The National Council of Churches released a statement of gratitude for his life and service.

He got involved in civil rights work in the early 1950s. Lowery and King formed the Southern Christian Leadership Conference in 1957.

In 1965, King asked Lowery to chair the delegation delivering the demands of the Selma-to-Montgomery March to Alabama Governor George Wallace. Wallace ordered state troopers to stop the marchers by whatever means necessary.

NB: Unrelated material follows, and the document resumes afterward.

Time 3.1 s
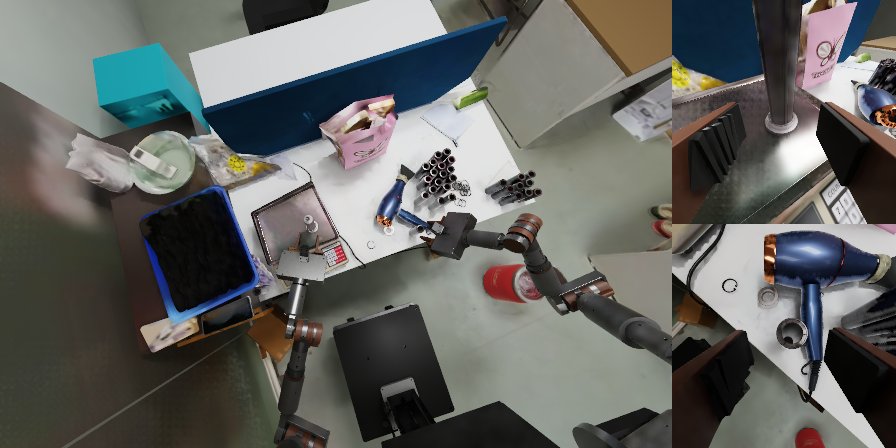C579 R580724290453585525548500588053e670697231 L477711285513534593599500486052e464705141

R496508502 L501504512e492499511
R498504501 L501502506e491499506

When marchers were tear-gassed and beaten, the day became known as “Bloody Sunday.”

In 1995, Lowery led the 30th anniversary re-enactment of the historic march and Wallace personally apologized for his conduct as governor.

Lowery was born in Huntsville, Alabama, on Oct. 6, 1921. He married Evelyn Gibson Lowery in 1950. She died in 2013. He is survived by three daughters and two sons from an earlier marriage to Agnes Moore.

He served churches in Birmingham, and Mobile, Alabama, and in Atlanta.

Lowery’s family wrote, “Our entire family is humbled and blessed by the overwhelming outpouring of love and support that has come from around the globe. We thank you for loving our father, Dr. Joseph E. Lowery, and for your continuous prayers during this time.”
 
In lieu of flowers, cards or food, the family requests donations be made to The Joseph & Evelyn Lowery Institute for Justice & Human Rights at P.O. Box 92801, Atlanta, GA 30314, or by donating online.
 
Aligning with the Centers for Disease Control and Prevention’s guidelines on COVID-19 prevention and social distancing, plans are underway for a private family service. A public memorial will be held in late summer or early fall.
President Barack Obama (left) meets with civil rights movement leader the Rev. Joseph Lowery and his family in the Oval Office, Jan. 18, 2011. Official White House Photo by Pete Souza, public domain photo courtesy of Wikimedia Commons.
President Barack Obama (left) meets with civil rights movement leader the Rev. Joseph Lowery and his family in the Oval Office, Jan. 18, 2011. Official White House Photo by Pete Souza, public domain photo courtesy of Wikimedia Commons.
Lowery compiled a collection of his sermons, speeches and remarks in the book, “Singing the Lord’s Song in a Strange Land,” in 2011.
 
“Singing the Lord’s song in a strange land is how I have tried to exist and serve,” he wrote in the introduction. “It is not just music. It is my witness. It’s my truth to power. That’s how I’d like to be remembered.

“I hope I kept the voice of moral force and ethical power to a decibel level that it was heard in the corridors of power.”